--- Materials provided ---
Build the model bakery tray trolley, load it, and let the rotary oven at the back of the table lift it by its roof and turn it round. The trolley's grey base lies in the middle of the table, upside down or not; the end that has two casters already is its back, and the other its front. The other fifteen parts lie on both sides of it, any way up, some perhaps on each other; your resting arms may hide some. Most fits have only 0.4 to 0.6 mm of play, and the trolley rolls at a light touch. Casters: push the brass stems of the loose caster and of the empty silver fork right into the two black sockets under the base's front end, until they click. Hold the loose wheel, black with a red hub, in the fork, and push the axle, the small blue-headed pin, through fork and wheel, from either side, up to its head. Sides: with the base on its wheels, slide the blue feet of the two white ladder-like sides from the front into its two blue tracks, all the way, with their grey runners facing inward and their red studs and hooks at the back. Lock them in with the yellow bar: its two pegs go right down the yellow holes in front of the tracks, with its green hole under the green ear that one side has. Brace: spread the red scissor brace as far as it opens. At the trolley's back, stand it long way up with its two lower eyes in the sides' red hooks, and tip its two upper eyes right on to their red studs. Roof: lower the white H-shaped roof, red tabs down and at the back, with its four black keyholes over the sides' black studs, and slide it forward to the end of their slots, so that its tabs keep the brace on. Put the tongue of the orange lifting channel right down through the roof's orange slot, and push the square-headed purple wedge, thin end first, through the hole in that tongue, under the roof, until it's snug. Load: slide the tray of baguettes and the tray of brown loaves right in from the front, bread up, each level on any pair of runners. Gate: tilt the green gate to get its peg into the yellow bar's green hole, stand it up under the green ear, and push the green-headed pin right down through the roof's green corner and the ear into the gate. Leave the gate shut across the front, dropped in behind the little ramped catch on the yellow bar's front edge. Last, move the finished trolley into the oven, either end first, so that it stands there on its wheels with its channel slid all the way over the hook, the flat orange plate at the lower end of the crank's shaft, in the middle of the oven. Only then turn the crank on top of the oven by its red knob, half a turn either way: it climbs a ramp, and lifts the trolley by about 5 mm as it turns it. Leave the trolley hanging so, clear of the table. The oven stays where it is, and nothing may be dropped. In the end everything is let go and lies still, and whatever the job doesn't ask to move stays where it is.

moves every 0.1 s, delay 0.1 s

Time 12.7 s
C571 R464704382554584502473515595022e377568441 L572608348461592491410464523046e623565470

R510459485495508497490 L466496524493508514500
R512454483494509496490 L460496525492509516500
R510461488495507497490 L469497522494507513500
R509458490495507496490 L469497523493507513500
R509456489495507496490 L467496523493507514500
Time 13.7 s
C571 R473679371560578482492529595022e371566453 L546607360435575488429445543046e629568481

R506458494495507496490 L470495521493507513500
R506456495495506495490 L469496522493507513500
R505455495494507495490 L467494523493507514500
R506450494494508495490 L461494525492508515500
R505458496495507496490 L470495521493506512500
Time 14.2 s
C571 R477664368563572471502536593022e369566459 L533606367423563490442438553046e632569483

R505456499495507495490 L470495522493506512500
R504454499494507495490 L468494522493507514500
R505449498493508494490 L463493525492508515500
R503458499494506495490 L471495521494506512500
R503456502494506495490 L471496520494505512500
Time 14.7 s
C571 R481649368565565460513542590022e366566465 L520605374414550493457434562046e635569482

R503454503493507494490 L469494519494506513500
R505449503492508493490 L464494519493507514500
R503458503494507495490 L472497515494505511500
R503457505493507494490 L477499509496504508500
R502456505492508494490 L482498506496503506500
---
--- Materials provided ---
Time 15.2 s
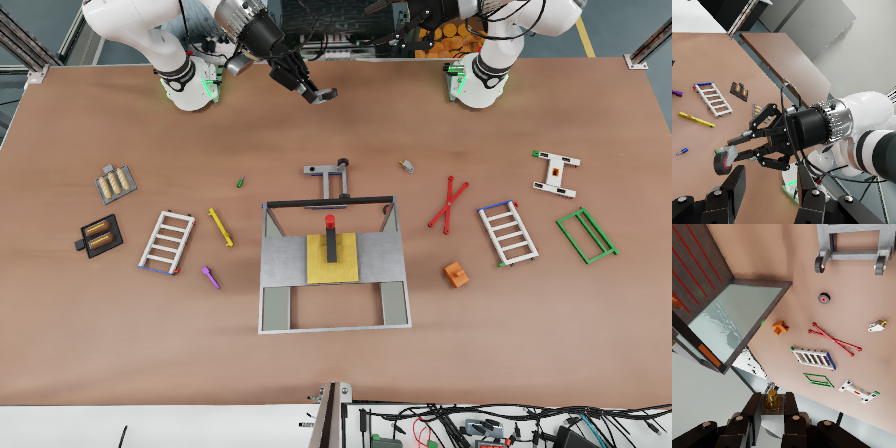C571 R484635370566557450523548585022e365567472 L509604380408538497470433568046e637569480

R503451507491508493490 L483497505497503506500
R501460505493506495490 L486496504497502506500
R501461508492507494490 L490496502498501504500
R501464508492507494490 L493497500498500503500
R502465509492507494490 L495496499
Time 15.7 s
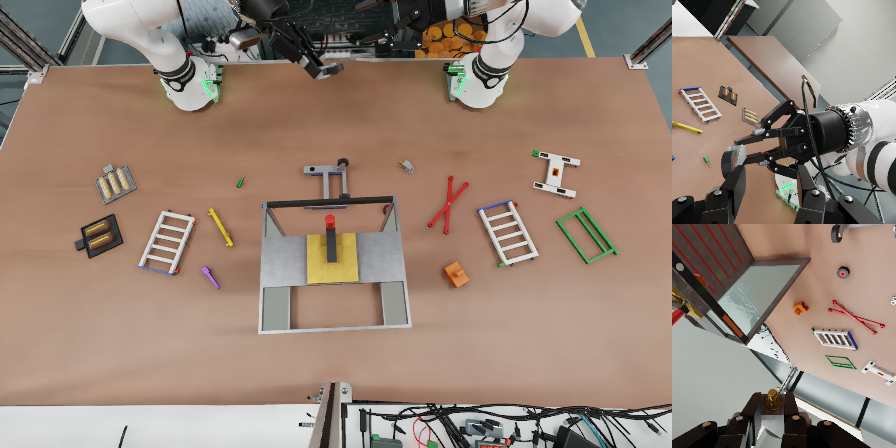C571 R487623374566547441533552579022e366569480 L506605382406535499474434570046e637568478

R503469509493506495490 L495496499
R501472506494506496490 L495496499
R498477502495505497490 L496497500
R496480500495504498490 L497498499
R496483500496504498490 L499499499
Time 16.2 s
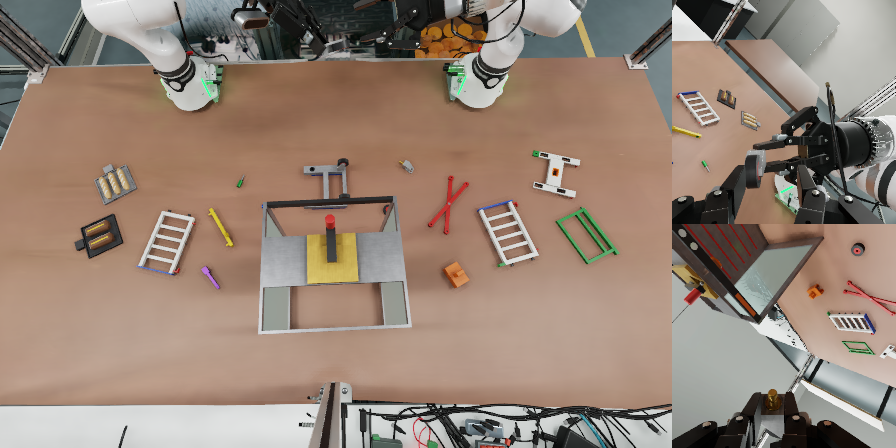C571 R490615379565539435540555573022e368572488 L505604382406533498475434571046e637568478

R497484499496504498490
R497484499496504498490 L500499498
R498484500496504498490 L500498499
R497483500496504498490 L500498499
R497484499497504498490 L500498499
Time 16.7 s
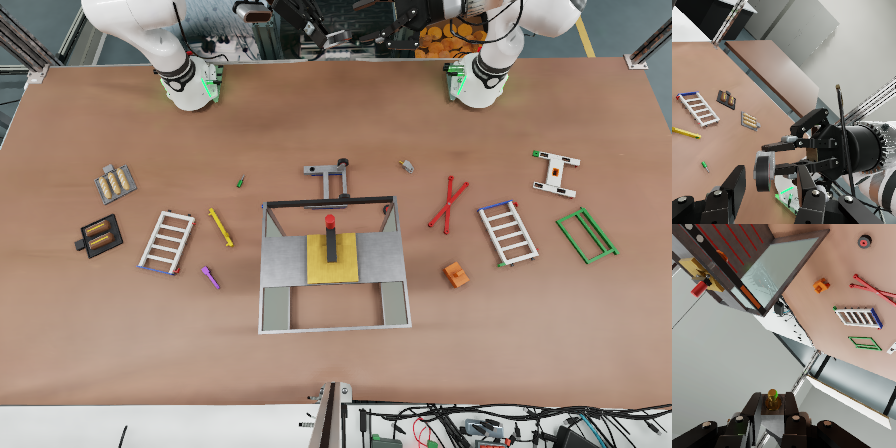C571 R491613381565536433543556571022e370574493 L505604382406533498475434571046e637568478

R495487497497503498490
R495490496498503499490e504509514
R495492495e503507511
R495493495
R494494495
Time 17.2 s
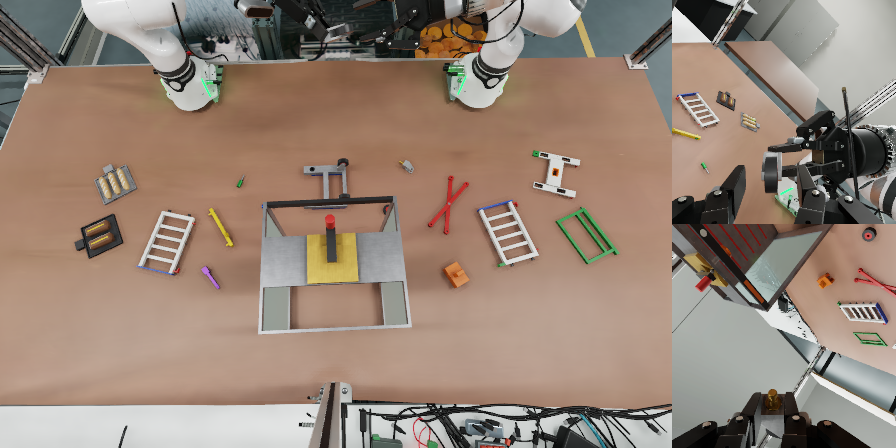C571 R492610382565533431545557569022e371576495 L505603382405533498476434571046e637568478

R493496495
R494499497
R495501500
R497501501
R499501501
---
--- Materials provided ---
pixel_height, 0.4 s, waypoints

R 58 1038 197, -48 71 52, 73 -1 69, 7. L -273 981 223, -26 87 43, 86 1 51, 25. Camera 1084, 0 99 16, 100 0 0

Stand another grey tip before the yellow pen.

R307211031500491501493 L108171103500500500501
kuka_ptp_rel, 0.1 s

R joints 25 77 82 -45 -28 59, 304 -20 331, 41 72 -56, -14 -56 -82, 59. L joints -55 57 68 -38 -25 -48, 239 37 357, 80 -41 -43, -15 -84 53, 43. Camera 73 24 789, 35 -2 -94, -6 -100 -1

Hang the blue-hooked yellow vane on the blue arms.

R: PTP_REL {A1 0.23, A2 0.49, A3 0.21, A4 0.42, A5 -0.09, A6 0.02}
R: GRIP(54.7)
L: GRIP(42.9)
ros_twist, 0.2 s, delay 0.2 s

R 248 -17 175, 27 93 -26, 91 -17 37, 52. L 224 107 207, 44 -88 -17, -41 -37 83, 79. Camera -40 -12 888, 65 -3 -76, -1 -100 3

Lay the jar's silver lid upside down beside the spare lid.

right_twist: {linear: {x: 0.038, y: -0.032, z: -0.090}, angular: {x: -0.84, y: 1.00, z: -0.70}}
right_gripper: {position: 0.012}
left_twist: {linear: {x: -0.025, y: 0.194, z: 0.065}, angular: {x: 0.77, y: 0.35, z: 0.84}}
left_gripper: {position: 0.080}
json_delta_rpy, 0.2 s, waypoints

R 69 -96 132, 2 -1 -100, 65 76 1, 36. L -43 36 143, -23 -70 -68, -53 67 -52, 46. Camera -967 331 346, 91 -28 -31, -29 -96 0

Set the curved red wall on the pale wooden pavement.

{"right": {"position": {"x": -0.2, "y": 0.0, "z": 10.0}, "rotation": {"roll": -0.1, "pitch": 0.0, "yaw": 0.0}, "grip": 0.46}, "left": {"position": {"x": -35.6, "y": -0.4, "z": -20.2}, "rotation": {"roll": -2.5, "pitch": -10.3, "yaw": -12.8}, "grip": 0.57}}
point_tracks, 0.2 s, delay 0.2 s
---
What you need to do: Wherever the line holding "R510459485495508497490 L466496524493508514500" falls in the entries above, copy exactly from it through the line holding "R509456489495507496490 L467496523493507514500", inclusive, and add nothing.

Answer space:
R510459485495508497490 L466496524493508514500
R512454483494509496490 L460496525492509516500
R510461488495507497490 L469497522494507513500
R509458490495507496490 L469497523493507513500
R509456489495507496490 L467496523493507514500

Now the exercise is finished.